Re-encoded (to be sure) everything to gsm.
Disallow=all, allow=gsm in all conf files (confirmed all calls are going out gsm).

Now by doing this I have been able to sustain about 3 perfect outgoing concurrent calls. However if I up this to 5 the last two calls start breaking up. No errors. Just stuttering etc.

Someone else mentioned that ISPs somtimes throttle the bandwidth for iax/sip connections versus regular http/ftp – is this right? If not, then with the upload speed I have available I should be easily running 10 concurrent calls with gsm and if I switch to g729 even more.

Thanks.

[quote=“mrloofer”]I have the * box connected to a dedicated router and cable modem. I dropped a speed test tool onto the * box and it regsiterd:

Download Speed: 65351 kbps (8168.9 KB/sec transfer rate)
Upload Speed: 39988 kbps (4998.5 KB/sec transfer rate)
[/quote]

ok those numbers do not jive with a cable modem. A full t-1 has an upload of 1544 kbps, are you sure you did a speed test across the wan? Or did you put a k in there on accident and the number is actually bps? I really doubt you have a 40 megabit upload on a cable modem. The device has a theoretical limit of 10 megabit and you wuold have to be within 1000 feet of the main concentrator. A DS-3 has a limitation of 45 megabit and costs around 5k to 10k US per month to run.

You’re right. I think it should be about 6mb down 400kb up

Made some progress tonight. I decided to switch the * box over to my dsl router and modem. I was able to process 6 calls before they started breaking up. I switched it back to the cable modem router and changed the MTU to 1492 and enabled multicast streams (dont know what this is). After a reboot and network restart I was able to process 7 calls, 8+ resulted in serious choppy calls.

I should easily be processing 10 calls on a 400kb upload connection using GSM. Could it be my router at fault? I’m using a regular DLink DI-524. Do I gain anything by adding a QOS router or DI-102 on a connection that should not be shared by anything else?

remember, all IP calls have overhead. 64kbps ulaw ends up as around 80kbps when you include all the packet headers…

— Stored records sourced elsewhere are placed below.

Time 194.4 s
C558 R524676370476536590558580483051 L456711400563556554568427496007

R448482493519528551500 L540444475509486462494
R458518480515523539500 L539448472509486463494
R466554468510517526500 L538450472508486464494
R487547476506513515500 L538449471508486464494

not only IP overhead but Ethernet overhead too. DSL modems and cable modems are more or less bridged ethernet. I couldnt find a bandwidth calculator for GSM 13.3k but I used g.728 which is a 16k codec. Every call path will consume 47.2kbps of ethernet bandwidth. So your results are right on that after your eigth call you would start getting breakup. And thats with absolutely no other traffic going. If you use IAX trunking you should be able to reduce the overhead for subsequent calls, but this requires a timing source (either zap hardware or ztdummy) and the use of trunktimestamps so that you dont geek the jitter buffer out. In theory each additional call would only cost 14.7 kbps. That could, in theory, produce up to 25 calls on a 400k upload.

I havent yet had enough good results on trunking to use in a production environment.